Versions of the Resurrection

Versions of the Resurrection April 21, 2014

Johnny wasn’t happy to leave his Easter basket behind to go to church. His new shoes pinched his feet, and he was certain the tie around his neck was designed to choke him. In the car, he kept kicking the back of the seat, and, when his mother scolded him, he said, “I don’t know why we have to go to church on Easter. They tell the same story every year; it always comes out the same.”

Well, Johnny has a point, but he missed one of the most interesting things about the first Easter story. It doesn’t always end the same. The four Gospels that record the resurrection of Jesus have four different accounts of how it happened. If you compare the miracles of Jesus or the parables, most are nearly identical from one Gospel to another, especially Matthew, Mark, and Luke. That is not true, however, about the record of Easter.

In Mark the story begins:

When the Sabbath was over, Mary Magdalene, and Mary the mother of James, and Salome bought spices, so that they might go and anoint him.

It ends with the phrase:

So they went out and fled from the tomb, for terror and amazement had seized them; and they said nothing to anyone, for they were afraid.

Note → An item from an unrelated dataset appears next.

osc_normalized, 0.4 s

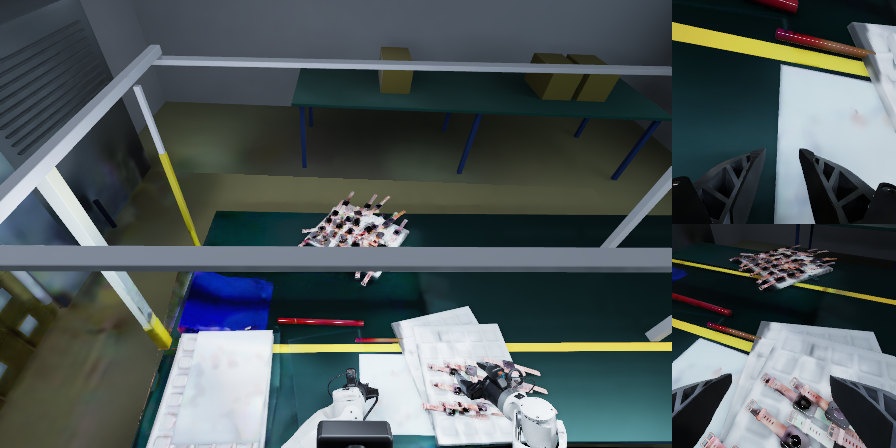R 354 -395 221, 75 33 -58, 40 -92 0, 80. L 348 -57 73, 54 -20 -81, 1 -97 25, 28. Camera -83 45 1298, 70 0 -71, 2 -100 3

The Gospel of John tells story this way:

Early on the first day of the week, while it was still dark, Mary Magdalene came to the tomb and saw that the stone had been removed from the tomb. So she ran to Simon Peter and the other disciple, the one whom Jesus loved, and said to them, “They have taken the Lord out of the tomb, and we do not know where they have laid him.” Then Peter and the other disciple set out and went toward the tomb.

In Matthew’s version, Mary Magdalene is accompanied by someone identified simply as the other Mary. (How would you like to go through history known as “the other Mary”?!?)

Some people are bothered by all the differences in the four Gospels. Personally, I’m glad for them. Without the differences, the story would be much less trustworthy. It would have been easy for the early church to harmonize the stories so they were consistent, but, if you ever have been involved in a major event, you know eyewitnesses never see the same thing. They never experience the event the same way.

As it was with the first Easter, so it is with this Easter. We hear the story differently, and we experience resurrection in completely different ways. How are you experiencing yours?